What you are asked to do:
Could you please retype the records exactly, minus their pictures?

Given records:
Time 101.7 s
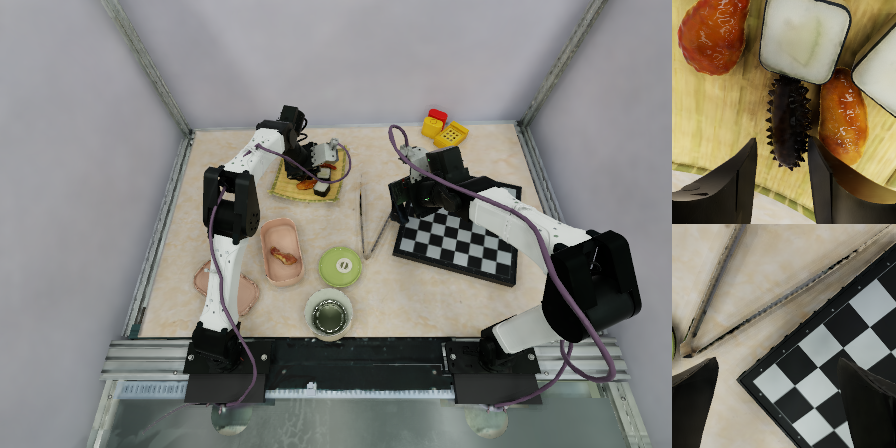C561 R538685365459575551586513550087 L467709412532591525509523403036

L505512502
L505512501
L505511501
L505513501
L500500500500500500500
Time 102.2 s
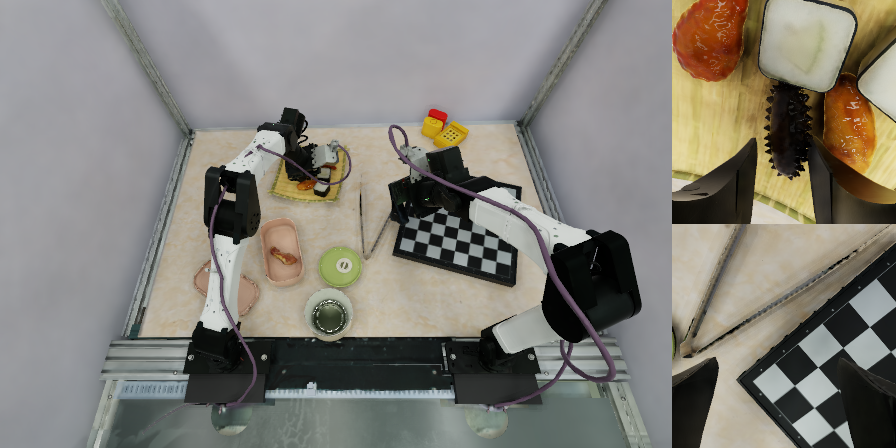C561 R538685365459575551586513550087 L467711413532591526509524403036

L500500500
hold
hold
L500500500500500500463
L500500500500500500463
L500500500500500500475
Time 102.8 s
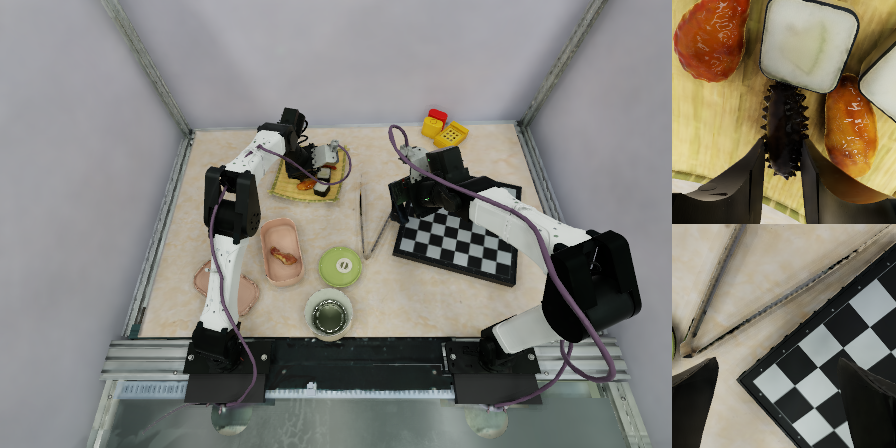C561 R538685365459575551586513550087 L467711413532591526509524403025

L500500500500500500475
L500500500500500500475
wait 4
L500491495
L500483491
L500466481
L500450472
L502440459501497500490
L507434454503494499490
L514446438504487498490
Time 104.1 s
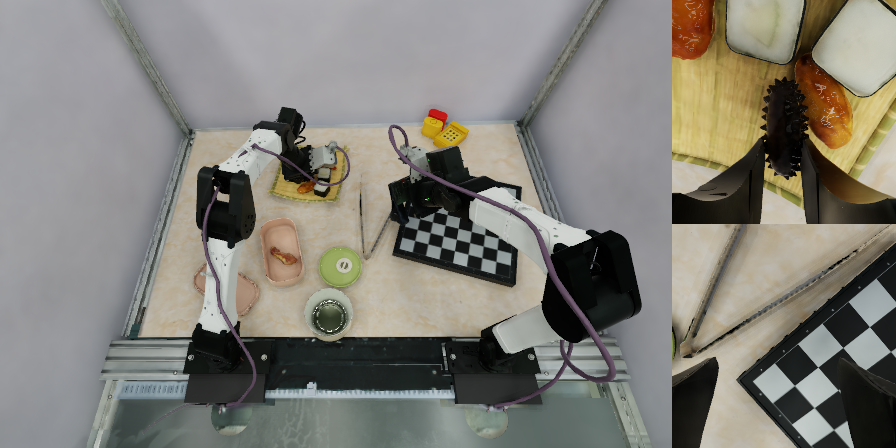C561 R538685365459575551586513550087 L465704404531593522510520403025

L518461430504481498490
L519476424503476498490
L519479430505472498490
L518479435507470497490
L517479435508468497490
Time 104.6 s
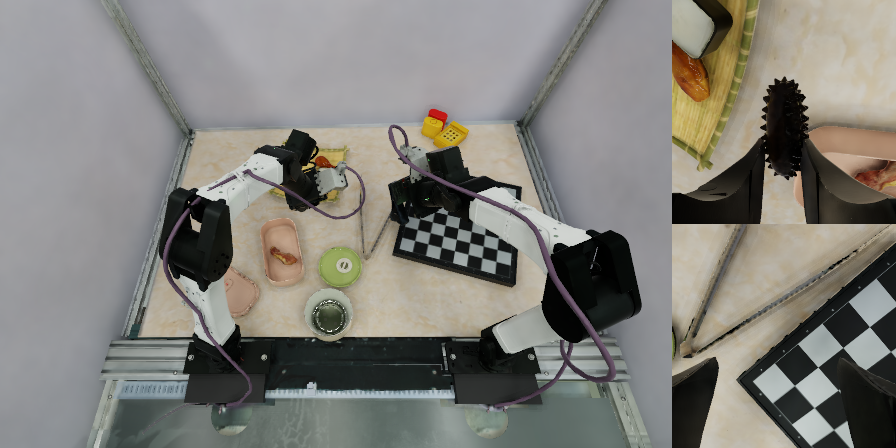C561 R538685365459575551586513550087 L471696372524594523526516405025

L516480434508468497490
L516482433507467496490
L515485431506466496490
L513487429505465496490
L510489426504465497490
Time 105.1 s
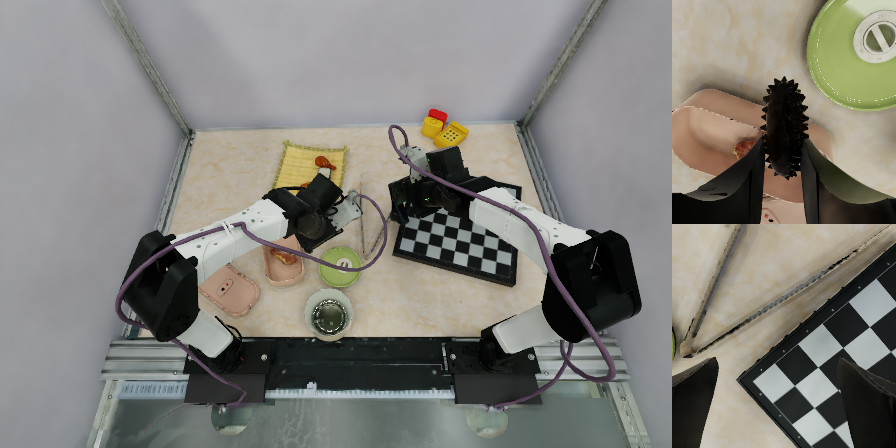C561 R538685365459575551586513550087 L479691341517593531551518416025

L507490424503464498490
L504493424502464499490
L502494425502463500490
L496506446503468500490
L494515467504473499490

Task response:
Time 101.7 s
C561 R538685365459575551586513550087 L467709412532591525509523403036

L505512502
L505512501
L505511501
L505513501
L500500500500500500500
Time 102.2 s
C561 R538685365459575551586513550087 L467711413532591526509524403036

L500500500
hold
hold
L500500500500500500463
L500500500500500500463
L500500500500500500475
Time 102.8 s
C561 R538685365459575551586513550087 L467711413532591526509524403025

L500500500500500500475
L500500500500500500475
wait 4
L500491495
L500483491
L500466481
L500450472
L502440459501497500490
L507434454503494499490
L514446438504487498490
Time 104.1 s
C561 R538685365459575551586513550087 L465704404531593522510520403025

L518461430504481498490
L519476424503476498490
L519479430505472498490
L518479435507470497490
L517479435508468497490
Time 104.6 s
C561 R538685365459575551586513550087 L471696372524594523526516405025

L516480434508468497490
L516482433507467496490
L515485431506466496490
L513487429505465496490
L510489426504465497490
Time 105.1 s
C561 R538685365459575551586513550087 L479691341517593531551518416025

L507490424503464498490
L504493424502464499490
L502494425502463500490
L496506446503468500490
L494515467504473499490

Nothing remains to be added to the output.